Self-Hosting + Generous Cloud
One of your concerns might be vendor lock-in. Inngest addresses this:
- Self-hostable: Run the entire Inngest server on your own infrastructure
- Cloud with generous free tier: 25,000 function runs/month free, then predictable pricing
- No infrastructure management: Unlike BullMQ, you don't need to provision Redis
For Eden Stack's use case — a template that should work for startups and scale with them — this flexibility is perfect.

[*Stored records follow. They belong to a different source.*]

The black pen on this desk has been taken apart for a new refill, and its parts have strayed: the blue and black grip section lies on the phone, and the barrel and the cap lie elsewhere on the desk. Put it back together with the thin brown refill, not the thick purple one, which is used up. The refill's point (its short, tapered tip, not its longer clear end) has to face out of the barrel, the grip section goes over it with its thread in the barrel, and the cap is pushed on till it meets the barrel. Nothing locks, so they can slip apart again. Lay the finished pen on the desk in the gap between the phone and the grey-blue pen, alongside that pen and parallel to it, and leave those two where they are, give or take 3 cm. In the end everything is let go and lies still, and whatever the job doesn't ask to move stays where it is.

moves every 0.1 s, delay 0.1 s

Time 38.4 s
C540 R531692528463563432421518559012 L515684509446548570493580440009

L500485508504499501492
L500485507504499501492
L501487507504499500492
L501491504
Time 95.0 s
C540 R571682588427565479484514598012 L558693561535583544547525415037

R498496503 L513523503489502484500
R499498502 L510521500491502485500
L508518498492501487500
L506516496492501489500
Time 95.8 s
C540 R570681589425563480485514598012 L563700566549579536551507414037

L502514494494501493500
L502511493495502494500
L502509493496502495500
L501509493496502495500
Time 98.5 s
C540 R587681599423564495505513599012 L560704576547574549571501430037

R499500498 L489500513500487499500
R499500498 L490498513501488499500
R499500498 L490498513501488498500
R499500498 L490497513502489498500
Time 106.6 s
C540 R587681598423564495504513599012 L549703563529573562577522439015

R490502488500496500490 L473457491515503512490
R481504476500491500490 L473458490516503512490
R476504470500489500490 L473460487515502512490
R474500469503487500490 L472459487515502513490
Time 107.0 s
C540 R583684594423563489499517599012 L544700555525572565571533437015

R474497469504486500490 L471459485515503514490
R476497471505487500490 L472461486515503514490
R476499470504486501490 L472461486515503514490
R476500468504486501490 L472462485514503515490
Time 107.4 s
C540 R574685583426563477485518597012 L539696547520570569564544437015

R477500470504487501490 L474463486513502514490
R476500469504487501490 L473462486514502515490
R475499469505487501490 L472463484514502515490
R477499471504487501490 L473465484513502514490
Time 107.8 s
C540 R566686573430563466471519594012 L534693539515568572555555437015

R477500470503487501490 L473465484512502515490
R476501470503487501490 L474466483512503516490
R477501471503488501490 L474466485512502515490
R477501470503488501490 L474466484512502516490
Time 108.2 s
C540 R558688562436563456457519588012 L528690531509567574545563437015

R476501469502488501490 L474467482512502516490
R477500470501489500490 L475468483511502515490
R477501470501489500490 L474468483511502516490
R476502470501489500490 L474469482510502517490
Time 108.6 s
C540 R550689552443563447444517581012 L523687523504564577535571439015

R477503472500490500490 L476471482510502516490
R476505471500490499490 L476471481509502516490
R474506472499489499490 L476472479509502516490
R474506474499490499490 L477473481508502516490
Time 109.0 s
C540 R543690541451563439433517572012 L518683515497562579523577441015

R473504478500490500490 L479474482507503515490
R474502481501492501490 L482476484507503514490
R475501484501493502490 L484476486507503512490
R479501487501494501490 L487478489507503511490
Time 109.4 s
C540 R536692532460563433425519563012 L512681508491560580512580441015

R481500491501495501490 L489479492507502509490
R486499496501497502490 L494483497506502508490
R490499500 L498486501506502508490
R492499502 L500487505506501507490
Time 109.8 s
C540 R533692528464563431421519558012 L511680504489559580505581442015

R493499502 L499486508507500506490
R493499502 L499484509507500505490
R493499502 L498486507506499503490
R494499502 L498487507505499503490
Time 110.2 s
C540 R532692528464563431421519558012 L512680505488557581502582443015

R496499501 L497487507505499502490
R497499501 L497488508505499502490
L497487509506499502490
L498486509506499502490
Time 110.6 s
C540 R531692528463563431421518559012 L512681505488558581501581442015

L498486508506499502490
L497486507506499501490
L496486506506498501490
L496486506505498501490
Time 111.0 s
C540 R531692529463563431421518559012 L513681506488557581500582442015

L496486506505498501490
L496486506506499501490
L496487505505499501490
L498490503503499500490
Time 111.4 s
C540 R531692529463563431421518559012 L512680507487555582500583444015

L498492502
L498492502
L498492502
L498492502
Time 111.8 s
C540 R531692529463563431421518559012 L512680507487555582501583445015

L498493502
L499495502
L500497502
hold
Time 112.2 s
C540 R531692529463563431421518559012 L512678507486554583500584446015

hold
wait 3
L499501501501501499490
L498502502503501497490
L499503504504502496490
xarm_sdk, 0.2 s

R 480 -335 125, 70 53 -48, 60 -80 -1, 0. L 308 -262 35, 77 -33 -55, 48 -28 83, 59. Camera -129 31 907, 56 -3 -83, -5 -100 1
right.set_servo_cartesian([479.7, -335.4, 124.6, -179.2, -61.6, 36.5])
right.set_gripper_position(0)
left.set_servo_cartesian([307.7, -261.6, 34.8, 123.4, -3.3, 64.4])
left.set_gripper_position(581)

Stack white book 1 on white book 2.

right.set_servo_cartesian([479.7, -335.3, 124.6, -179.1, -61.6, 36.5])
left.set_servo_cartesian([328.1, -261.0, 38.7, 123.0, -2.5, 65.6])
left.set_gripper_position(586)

Start with the free cloud tier, self-host when you need to.
When to Choose What
Choose BullMQ when:
- You already have Redis infrastructure and expertise
- You need maximum control over queue behavior
- You're building simple job queues without complex orchestration
- Your team prefers managing their own infrastructure
Choose Trigger.dev when:
- You want a modern DX without durability requirements
- You're building relatively simple background tasks
- You prefer their specific approach to task definition
Choose Inngest when:
- You're building AI-powered applications with long-running workflows
- Failure recovery and step-level retries are critical
- You want durable execution without managing infrastructure
- You need event-driven coordination across services
Why Eden Stack Uses Inngest
Eden Stack is designed for developers building production AI-native applications. The choice was clear:
- Durable execution — AI workflows need step-level reliability
- Event-driven architecture — Inngest's event system fits naturally with webhooks and service coordination
- Zero infrastructure — No Redis to manage, no workers to deploy
- Self-hosting option — No vendor lock-in when you need to scale
Combined with the rest of the stack — Elysia for the API, TanStack Start for the frontend — Inngest provides the missing piece for reliable background processing.
The result is a template where background jobs "just work." Send an event, define your function, let Inngest handle the rest. That's the developer experience Eden Stack aims to provide.
This post reflects my opinions after building production applications with multiple background job solutions. Your requirements may differ — BullMQ and Trigger.dev are both excellent tools for their intended use cases.